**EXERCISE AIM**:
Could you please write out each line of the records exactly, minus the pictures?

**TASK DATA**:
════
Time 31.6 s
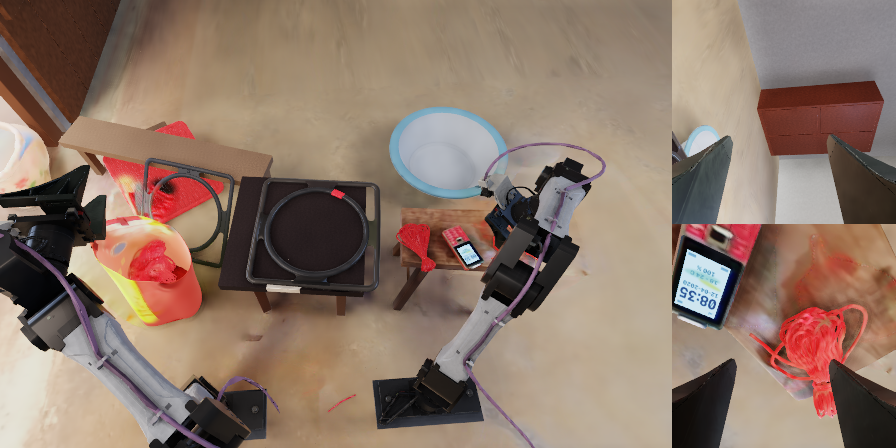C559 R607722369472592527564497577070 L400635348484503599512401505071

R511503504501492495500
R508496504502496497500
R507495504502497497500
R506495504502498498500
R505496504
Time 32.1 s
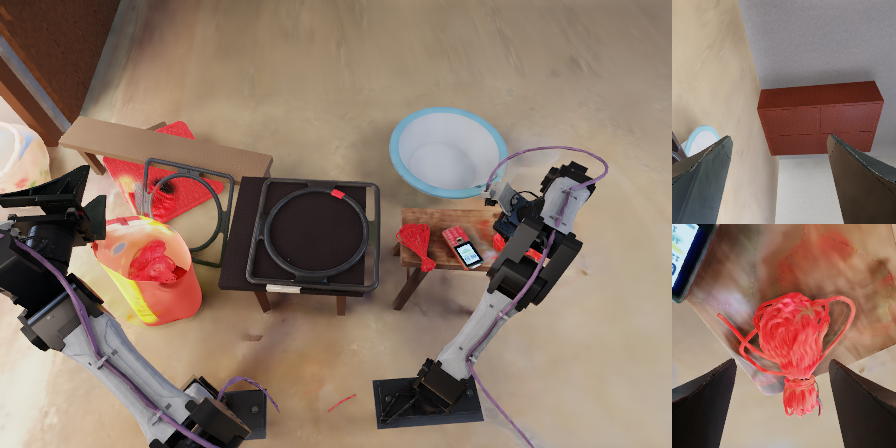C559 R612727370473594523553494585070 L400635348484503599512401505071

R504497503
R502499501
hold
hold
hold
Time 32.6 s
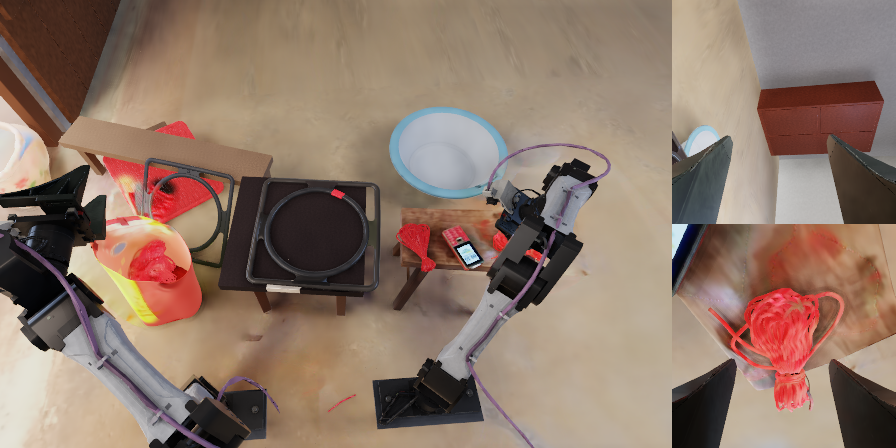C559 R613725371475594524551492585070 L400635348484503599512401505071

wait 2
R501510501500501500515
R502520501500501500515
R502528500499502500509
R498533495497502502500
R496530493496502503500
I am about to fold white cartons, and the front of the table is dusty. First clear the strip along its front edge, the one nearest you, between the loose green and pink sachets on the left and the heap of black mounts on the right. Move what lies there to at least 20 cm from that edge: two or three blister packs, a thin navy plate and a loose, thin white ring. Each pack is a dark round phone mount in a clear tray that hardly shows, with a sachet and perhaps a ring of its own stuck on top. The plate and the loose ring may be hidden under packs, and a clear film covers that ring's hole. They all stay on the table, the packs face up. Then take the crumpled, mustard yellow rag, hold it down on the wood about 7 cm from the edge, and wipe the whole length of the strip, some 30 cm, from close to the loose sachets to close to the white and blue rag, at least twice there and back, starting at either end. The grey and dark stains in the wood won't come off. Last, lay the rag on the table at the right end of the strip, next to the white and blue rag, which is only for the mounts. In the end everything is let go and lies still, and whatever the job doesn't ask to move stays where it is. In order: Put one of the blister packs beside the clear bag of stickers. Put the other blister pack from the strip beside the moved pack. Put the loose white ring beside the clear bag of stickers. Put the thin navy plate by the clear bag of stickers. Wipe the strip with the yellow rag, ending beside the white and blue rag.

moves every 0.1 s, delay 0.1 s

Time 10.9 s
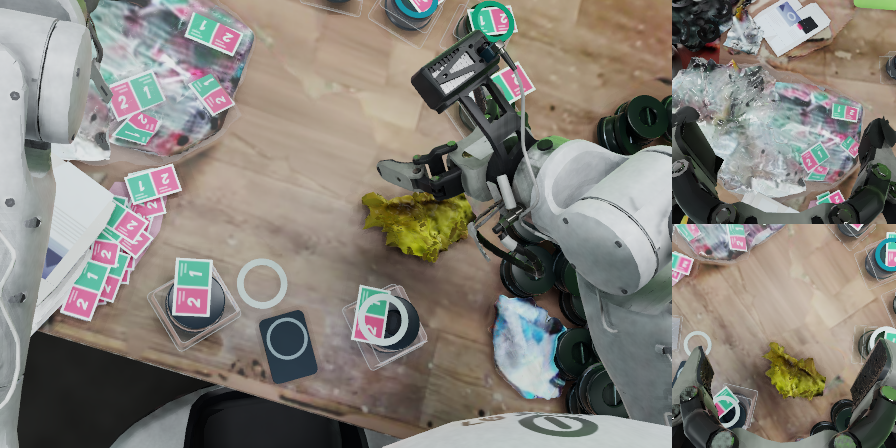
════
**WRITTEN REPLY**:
Time 31.6 s
C559 R607722369472592527564497577070 L400635348484503599512401505071

R511503504501492495500
R508496504502496497500
R507495504502497497500
R506495504502498498500
R505496504
Time 32.1 s
C559 R612727370473594523553494585070 L400635348484503599512401505071

R504497503
R502499501
hold
hold
hold
Time 32.6 s
C559 R613725371475594524551492585070 L400635348484503599512401505071

wait 2
R501510501500501500515
R502520501500501500515
R502528500499502500509
R498533495497502502500
R496530493496502503500
I am about to fold white cartons, and the front of the table is dusty. First clear the strip along its front edge, the one nearest you, between the loose green and pink sachets on the left and the heap of black mounts on the right. Move what lies there to at least 20 cm from that edge: two or three blister packs, a thin navy plate and a loose, thin white ring. Each pack is a dark round phone mount in a clear tray that hardly shows, with a sachet and perhaps a ring of its own stuck on top. The plate and the loose ring may be hidden under packs, and a clear film covers that ring's hole. They all stay on the table, the packs face up. Then take the crumpled, mustard yellow rag, hold it down on the wood about 7 cm from the edge, and wipe the whole length of the strip, some 30 cm, from close to the loose sachets to close to the white and blue rag, at least twice there and back, starting at either end. The grey and dark stains in the wood won't come off. Last, lay the rag on the table at the right end of the strip, next to the white and blue rag, which is only for the mounts. In the end everything is let go and lies still, and whatever the job doesn't ask to move stays where it is. In order: Put one of the blister packs beside the clear bag of stickers. Put the other blister pack from the strip beside the moved pack. Put the loose white ring beside the clear bag of stickers. Put the thin navy plate by the clear bag of stickers. Wipe the strip with the yellow rag, ending beside the white and blue rag.

moves every 0.1 s, delay 0.1 s

Time 10.9 s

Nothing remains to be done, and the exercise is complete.